Once you have your first dinosaur, the visitors begin to arrive. Various shops are worth constructing to raise income. Your enclosures need viewing areas and watchtowers in order to raise customer satisfaction.
The animals themselves need care. They need food (requiring regular restocking by despatched ranger teams), medication when ill (researchable in the lab and implemented by ranger teams) and comfort. The latter can be achieved by expanding the enclosure area, adding similar dinosaurs and adding shelter.
Dinosaurs can eat other dinosaurs. The starting area has them all in one area, resulting in a massacre when my ceratosaurus went berserk, before being felled by a pair of plucky triceratops. Consequently, my first park consists only of herbivores. The second has separate paddocks.

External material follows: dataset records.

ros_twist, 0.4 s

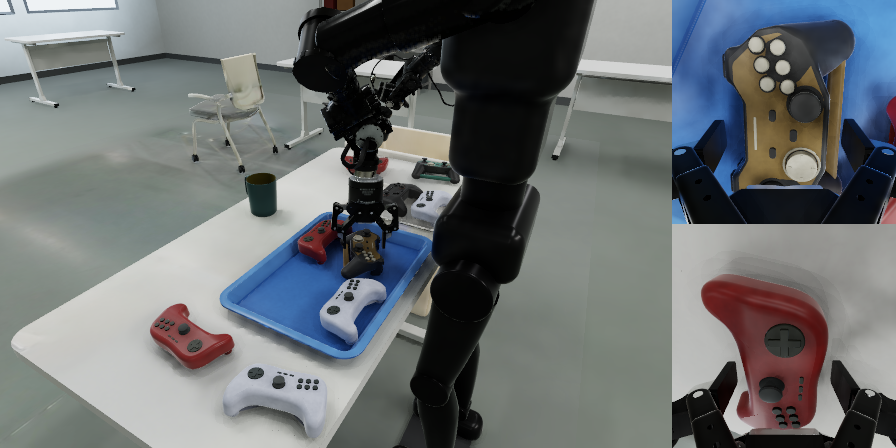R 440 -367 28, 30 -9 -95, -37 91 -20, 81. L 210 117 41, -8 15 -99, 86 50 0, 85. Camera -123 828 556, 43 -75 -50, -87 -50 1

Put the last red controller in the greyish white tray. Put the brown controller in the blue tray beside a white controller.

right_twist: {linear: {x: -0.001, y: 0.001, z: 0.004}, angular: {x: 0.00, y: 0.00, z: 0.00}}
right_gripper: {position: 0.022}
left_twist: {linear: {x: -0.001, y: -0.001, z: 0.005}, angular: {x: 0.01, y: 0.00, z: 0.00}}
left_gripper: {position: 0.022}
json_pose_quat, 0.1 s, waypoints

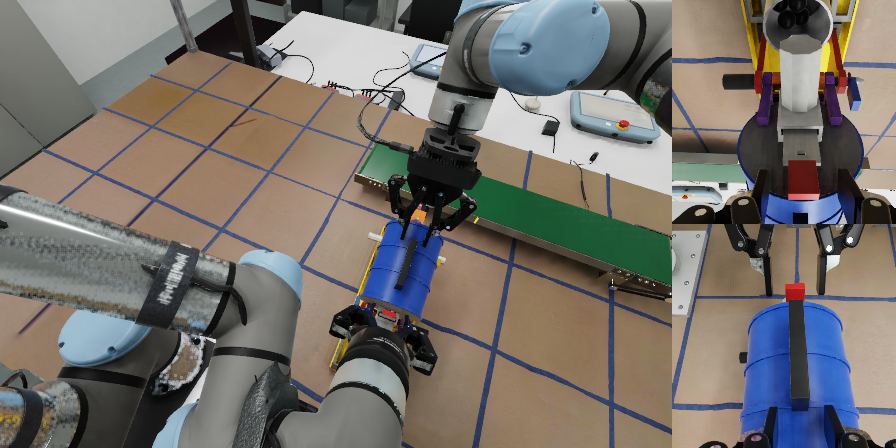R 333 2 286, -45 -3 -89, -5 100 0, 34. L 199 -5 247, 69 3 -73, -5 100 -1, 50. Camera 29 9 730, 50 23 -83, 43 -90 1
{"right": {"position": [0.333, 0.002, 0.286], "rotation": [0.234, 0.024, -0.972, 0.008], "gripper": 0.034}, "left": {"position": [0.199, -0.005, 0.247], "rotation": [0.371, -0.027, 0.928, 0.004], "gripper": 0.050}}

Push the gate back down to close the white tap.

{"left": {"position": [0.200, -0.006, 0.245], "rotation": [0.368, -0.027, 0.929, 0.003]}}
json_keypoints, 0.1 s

Security is important. I installed electric fences to prevent bored animals from breaking out (which results in a costly waste of time, switching on the alarms to get the public to shelters while you get your ACU chopper to tranquilise and transport the escapee). I’ve since installed tougher fences after a Ceratosaurus terrified by a tropical storm smashed its way out of the compound and ate several visitors. You can see this in relative close up. It’s both hilarious and wince-inducing.

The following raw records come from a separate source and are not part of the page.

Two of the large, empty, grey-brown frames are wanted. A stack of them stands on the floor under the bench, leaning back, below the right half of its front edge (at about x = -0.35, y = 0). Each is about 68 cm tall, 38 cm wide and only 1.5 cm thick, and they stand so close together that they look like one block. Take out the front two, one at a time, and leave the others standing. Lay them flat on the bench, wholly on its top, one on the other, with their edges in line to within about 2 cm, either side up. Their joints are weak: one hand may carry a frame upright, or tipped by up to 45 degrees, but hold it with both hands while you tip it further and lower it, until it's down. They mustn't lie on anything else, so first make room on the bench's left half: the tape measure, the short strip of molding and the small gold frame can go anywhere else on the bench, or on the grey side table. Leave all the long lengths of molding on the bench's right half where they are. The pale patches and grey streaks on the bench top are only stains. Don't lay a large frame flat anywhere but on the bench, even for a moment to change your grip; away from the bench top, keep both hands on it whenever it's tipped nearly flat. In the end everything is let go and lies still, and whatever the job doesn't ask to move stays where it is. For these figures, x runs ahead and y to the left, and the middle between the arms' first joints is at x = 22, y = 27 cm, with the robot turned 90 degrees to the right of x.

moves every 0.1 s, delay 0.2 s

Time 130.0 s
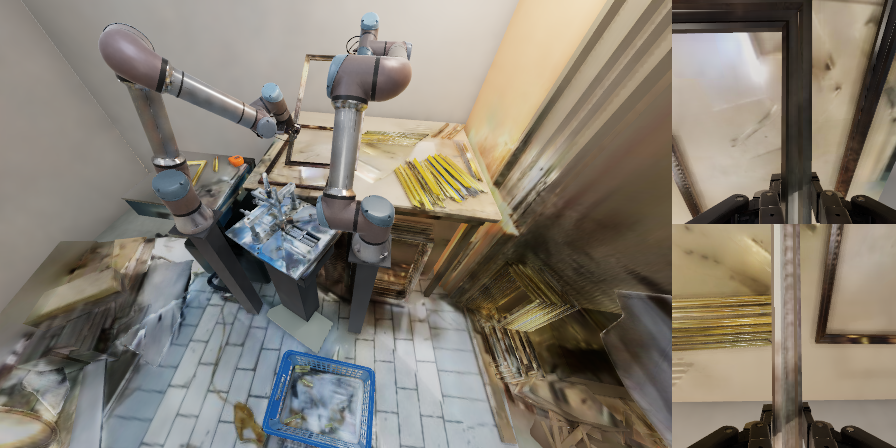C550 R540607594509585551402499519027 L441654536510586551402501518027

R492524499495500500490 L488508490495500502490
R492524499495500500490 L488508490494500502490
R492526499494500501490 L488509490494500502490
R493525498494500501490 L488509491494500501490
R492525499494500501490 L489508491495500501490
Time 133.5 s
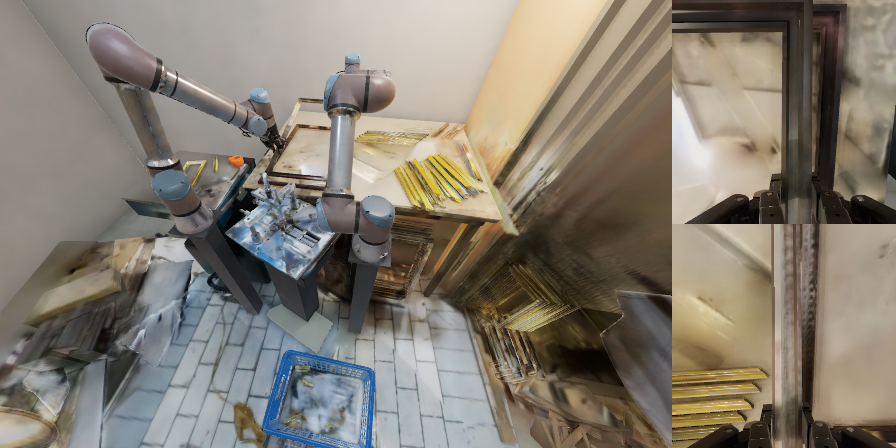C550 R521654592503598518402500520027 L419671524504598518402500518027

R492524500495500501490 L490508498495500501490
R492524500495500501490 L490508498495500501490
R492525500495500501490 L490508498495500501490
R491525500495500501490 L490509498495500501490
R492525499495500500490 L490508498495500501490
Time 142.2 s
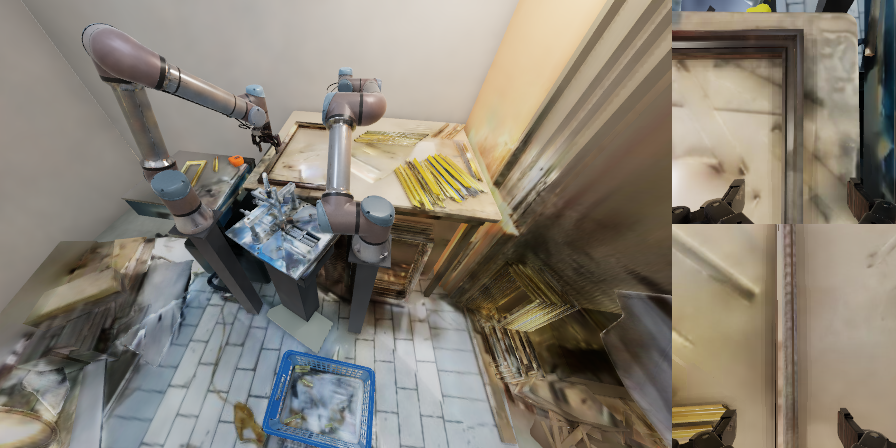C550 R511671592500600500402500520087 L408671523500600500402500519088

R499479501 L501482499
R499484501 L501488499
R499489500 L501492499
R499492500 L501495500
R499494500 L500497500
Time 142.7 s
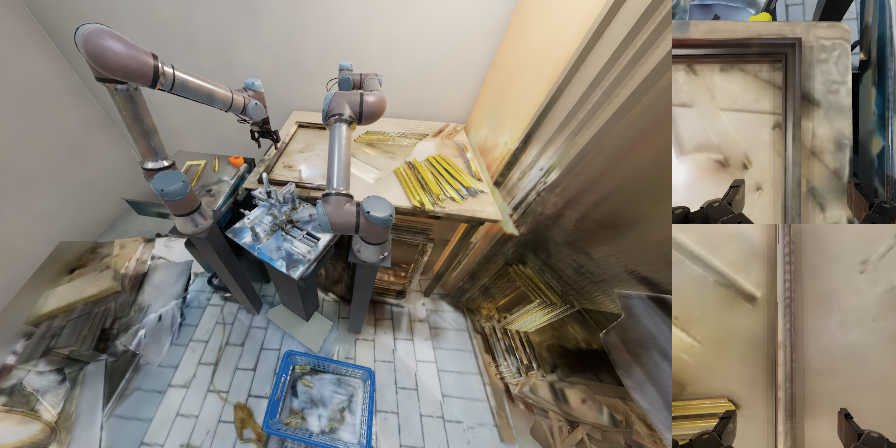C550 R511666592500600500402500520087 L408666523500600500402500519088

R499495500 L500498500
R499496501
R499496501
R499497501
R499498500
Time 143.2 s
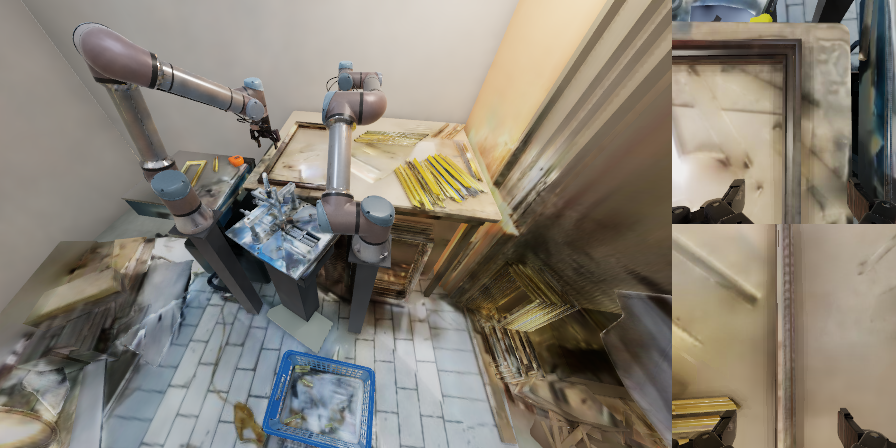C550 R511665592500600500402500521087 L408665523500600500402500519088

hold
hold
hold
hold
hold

One nice touch is the ability to control the chopper and ranger jeep. The jeep handles well and you can get really up close to the animals, bombing around the paddocks taking photos for cash. It really gets you up close and personal to the action in your own park. You can set the rangers to restock food and repair fences manually, or drive round to the problem yourself.
Challenge is issued through contracts from the security, entertainment and science divisions of your park. You need to balance these out to be successful. I’ve had to reload twice due to leaning too far towards one aspect, and haemorrhaging money during storms, or when animals started to die during a disease outbreak that I hadn’t researched a cure for.
Contracts can be things like researching a genome about 60%, or making sure you don’t allow any members of the public to be eaten for 10 minutes, or securing a certain profit margin in your shops, or getting two dinosaurs to have a fight. I figure they’ll get tired and samey rather quickly, but I find the construction and maintenance of the Park compelling enough anyway, so it’s just added interest for someone like me.
Research is useful for developing new dinosaurs. It seems that you can splice genes in the creation department. I’d like to think you can create a new species, but I don’t know yet. I’ve just researched a monorail, so I hope to build that soon. The hamster balls aren’t available yet, but they’re alluded to.
I’ve really enjoyed it so far. It’s quite unforgiving insofar as that you’re punished severely if you’ve neglected something for too long, which makes the reload and success all the sweeter. Lessons learned and all that. The weather effects are atmospheric and visuals generally good. The animals are fascinating to watch and I’m looking forward to continuing tomorrow.